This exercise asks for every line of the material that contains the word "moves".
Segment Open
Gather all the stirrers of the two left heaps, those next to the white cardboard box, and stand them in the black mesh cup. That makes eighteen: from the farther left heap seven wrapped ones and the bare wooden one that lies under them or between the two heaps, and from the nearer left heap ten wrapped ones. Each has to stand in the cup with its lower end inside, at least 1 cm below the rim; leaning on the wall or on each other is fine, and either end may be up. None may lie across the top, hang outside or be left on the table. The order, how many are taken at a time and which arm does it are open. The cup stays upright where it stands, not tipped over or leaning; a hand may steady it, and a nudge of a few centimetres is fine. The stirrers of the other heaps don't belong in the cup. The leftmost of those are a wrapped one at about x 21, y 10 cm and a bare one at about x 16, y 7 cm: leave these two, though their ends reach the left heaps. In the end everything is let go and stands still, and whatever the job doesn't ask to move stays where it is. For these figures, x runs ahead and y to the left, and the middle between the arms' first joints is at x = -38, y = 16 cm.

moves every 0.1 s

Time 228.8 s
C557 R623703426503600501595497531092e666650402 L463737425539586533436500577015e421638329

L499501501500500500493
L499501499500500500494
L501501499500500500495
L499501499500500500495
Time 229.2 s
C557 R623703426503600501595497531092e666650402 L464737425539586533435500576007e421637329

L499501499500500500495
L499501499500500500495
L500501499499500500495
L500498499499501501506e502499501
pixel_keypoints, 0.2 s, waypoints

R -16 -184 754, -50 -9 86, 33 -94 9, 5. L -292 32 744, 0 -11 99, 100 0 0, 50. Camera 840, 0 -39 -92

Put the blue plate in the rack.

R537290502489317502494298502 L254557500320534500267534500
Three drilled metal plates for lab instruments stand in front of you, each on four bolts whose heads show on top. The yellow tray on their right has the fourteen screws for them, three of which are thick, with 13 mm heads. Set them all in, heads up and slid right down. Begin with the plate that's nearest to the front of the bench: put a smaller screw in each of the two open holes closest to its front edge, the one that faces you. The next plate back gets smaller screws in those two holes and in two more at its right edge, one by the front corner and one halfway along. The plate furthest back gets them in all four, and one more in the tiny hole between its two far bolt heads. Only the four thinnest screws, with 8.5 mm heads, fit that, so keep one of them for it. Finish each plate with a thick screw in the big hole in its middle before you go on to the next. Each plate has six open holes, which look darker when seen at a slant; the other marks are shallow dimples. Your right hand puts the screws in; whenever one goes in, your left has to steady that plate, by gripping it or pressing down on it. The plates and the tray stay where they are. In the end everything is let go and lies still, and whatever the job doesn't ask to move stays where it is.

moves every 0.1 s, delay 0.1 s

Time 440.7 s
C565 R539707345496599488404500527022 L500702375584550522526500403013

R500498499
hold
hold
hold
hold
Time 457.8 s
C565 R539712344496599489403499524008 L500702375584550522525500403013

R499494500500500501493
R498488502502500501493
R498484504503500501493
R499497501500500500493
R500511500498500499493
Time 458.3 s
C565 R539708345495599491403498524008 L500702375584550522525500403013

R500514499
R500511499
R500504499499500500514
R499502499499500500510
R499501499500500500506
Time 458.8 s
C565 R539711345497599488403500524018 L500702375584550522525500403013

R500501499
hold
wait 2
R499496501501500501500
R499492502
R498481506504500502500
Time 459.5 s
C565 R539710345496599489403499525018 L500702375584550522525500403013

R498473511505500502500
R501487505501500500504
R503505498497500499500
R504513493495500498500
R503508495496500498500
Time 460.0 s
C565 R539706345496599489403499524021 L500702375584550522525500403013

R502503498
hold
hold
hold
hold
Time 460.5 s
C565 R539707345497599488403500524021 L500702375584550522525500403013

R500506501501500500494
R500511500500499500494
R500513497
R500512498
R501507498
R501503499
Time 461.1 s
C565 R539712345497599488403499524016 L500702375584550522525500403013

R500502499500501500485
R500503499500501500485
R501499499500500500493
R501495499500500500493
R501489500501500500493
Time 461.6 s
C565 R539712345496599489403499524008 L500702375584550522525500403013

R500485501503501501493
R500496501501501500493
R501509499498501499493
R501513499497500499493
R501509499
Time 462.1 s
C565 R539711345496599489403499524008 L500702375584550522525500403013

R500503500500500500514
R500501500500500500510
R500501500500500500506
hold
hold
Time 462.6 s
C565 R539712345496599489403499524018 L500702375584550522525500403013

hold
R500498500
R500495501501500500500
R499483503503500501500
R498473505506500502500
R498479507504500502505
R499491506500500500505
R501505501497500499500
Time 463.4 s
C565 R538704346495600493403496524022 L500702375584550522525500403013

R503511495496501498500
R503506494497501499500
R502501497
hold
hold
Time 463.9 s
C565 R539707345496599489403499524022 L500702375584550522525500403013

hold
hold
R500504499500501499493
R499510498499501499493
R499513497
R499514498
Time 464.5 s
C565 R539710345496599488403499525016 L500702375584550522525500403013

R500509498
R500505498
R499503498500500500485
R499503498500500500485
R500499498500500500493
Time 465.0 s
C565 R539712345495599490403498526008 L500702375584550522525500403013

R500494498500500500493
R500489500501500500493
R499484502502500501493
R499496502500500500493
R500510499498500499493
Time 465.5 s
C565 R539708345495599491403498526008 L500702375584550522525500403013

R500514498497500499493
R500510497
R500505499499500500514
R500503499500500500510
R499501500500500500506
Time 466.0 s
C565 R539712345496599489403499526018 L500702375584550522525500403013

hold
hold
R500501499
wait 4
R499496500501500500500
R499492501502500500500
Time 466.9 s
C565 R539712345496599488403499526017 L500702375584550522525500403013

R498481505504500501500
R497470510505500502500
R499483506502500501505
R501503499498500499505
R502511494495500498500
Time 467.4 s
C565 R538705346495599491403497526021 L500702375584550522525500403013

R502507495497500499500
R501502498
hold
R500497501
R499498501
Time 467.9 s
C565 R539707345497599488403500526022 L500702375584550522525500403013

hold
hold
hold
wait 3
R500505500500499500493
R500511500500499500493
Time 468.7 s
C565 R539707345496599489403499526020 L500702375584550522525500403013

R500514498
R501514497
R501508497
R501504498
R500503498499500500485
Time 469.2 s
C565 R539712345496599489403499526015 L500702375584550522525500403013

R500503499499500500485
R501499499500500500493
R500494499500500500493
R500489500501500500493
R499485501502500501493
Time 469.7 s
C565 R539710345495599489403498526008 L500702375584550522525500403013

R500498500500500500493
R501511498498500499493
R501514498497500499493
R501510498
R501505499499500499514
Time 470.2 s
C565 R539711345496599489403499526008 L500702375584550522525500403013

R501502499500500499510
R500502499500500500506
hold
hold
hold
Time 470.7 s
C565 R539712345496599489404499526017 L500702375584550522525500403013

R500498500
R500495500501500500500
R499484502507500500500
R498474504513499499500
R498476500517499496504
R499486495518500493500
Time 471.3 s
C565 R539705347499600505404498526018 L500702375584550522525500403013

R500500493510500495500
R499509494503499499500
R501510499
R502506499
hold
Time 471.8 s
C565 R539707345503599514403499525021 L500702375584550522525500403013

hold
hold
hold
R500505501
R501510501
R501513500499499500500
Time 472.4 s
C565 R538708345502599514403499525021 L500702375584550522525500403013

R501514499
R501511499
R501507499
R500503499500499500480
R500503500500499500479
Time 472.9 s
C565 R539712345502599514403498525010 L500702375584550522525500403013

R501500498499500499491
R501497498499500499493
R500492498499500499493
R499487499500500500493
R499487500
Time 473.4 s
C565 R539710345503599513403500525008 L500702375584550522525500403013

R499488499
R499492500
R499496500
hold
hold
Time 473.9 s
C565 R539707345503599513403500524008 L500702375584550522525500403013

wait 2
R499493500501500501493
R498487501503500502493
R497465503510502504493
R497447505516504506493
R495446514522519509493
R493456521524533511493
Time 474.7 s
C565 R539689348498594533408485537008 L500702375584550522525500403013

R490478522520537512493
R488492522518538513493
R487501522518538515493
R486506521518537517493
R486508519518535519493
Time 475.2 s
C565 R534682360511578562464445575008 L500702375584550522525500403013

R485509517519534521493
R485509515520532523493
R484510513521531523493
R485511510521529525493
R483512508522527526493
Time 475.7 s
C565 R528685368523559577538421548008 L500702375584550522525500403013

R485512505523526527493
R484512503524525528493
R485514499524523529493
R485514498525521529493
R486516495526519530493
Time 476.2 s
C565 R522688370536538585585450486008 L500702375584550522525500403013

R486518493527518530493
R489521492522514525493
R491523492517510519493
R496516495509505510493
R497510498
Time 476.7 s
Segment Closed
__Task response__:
moves every 0.1 s
moves every 0.1 s, delay 0.1 s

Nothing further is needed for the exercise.